After years of oppression and civil war following independence, Uganda’s relative security means it has a generally positive – if sometimes controversial – image on the world stage. Considered one of the continent’s more prosperous states, it is the seventeenth-largest economy in Africa, and it continues to grow; furthermore, travel and tourism rates consistently rising also have a positive effect on both the nation’s GDP and its international image. On paper, Uganda is well on its way to achieving poverty goals set by the United Nations, and to improving stability and prosperity across the state.
That same stability, however, means the problems Uganda experiences with its electoral and democratic systems are regularly overlooked by the international community and its media, with the tensions in the neighbouring Democratic Republic of Congo and South Sudan taking precedence in international headlines. Yet Ugandan elections have long been mired in controversy, and its citizens’ return to the ballot box on February 18th 2016 shines another light on this perennial issue.

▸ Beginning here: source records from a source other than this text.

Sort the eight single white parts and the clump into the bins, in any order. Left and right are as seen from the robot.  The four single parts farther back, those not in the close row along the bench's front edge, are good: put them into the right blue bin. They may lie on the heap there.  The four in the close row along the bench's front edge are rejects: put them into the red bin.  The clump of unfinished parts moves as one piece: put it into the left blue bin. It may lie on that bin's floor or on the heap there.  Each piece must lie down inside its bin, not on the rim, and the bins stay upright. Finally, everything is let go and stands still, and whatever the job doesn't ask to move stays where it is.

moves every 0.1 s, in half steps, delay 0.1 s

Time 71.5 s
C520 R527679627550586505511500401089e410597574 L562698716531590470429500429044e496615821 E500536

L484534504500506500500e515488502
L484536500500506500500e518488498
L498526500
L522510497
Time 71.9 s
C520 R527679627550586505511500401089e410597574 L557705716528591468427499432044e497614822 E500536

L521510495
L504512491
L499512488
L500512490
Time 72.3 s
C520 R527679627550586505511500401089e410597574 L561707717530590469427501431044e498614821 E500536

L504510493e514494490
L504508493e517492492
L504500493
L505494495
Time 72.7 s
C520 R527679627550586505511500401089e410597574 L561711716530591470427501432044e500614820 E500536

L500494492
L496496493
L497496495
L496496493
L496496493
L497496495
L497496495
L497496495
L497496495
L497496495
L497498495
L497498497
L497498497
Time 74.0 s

Downtown Kampala, Uganda by Andrew Regan
Prior to the voting, the Ugandan government under President Museveni (the National Resistance Movement – NRM) are accused of deliberately and systematically infringing opponents’ rights to campaign effectively. Amongst the allegations levied against the NRM are intimidation of journalists and control of access by candidates to media coverage of the elections, putting the alternatives to Museveni’s government at a significant disadvantage. The state-owned Uganda Broadcasting Company – expected to be an impartial commentator – gave the incumbent president 44% of its airtime, as opposed to 24% and 4% for his two main rivals. Furthermore, social media in Uganda was blocked by the Uganda Communications Commission (UCC) after suggestions that sites like Facebook and Twitter were being used to campaign, despite official campaigning ending two days before the election took place. Similar controversies have surrounded elections in Uganda previously, and the day of the election saw many citizens disenfranchised by lack of appropriate materials. Moreover, women’s rights were particularly affected, as extremely long waiting times in the hot sun meant those with young children and babies increasingly had to give up their vote in order to fulfil their family responsibilities.
President Museveni is due to be sworn in once again as Uganda’s leader on May 12th, and tensions surrounding the event remain high. The Ugandan security forces are reportedly stepping up measures to ensure that the ceremony can go ahead amid concerns that the president’s biggest opposition rival, and former personal doctor, Kizza Besigye will lead protests on the day. Besigye is capable of rallying significant support amongst the populace; in 2011, he and his party arranged the ‘Walk to Work’ protests that sparked a violent response from the government, which resulted in a number of civilian deaths. Bisigye was arrested whilst campaigning for the February election at a rally and he was accused of holding a public meeting without the government’s permission, thereby violating public order laws. Despite this arrest, and multiple others, Bisigye is insistent on fighting the government, claiming that votes were rigged and he has been deliberately targeted. He was placed under house arrest on 16th February, days before the election, after police used tear gas on the crowds outside of his campaign rally.
Understanding Uganda’s problems with democracy requires an understanding of the history of both the state and its government. Formerly a colony under British rule, the country gained official independence in October 1962. The east-African nation’s president, Yoweri Museveni, is one of the continent’s longest serving leaders; co-founder of the group that removed Idi Amin in 1979, and subsequent leader of a rebel force that took power in 1986, he has ruled Uganda for thirty years, and has continuously come under criticism for the transparency and legitimacy of the elections that have maintained his position of power. Multi-party politics have only been reinstated in Uganda since 2005 – something achieved, to the government’s credit, via popular referendum – and questions remain from both the opposition and non-government organisations about the state’s attempts to quash opposing voices by ballot fraud, arbitrary arrest, or extreme use of force.
President of Uganda Yoweri Museveni, by the Foreign and Commonwealth Office
Access to free, fair and democratic elections has been something the international community – most often through the United Nations – has held up as a standard that all states should seek to achieve. To place the Ugandan issue into the context of international law, the UN Universal Declaration of Human Rights makes clear that every person, without qualifiers, is entitled to (1) “freedom of opinion and expression,” (2) “freedom of peaceful assembly and association,” and (3) the right to take part in the government of his country, directly or through freely chosen representatives.” The Declaration goes on to state that “the will of the people shall be the basis of the authority of government; this will shall be expressed in periodic and genuine elections which shall be by universal and equal suffrage.”
What is clear about Uganda’s current situation is the fundamental rights of the populace are being denied, as they are barred from their presidential candidates entering into the race with equal opportunity to be successful. Museveni’s re-election means that the question of who will succeed him – some suggest his son or wife – has been further avoided; the accusations that the election was rigged only causes further tension in a nation where its political leadership is so often controversial, despite significant progress over its thirty year tenure. Regardless of how the situation is resolved, doing so is imperative; destabilising the nation puts the entire region at risk, and the current state of affairs contravenes the human rights of all Ugandan citizens.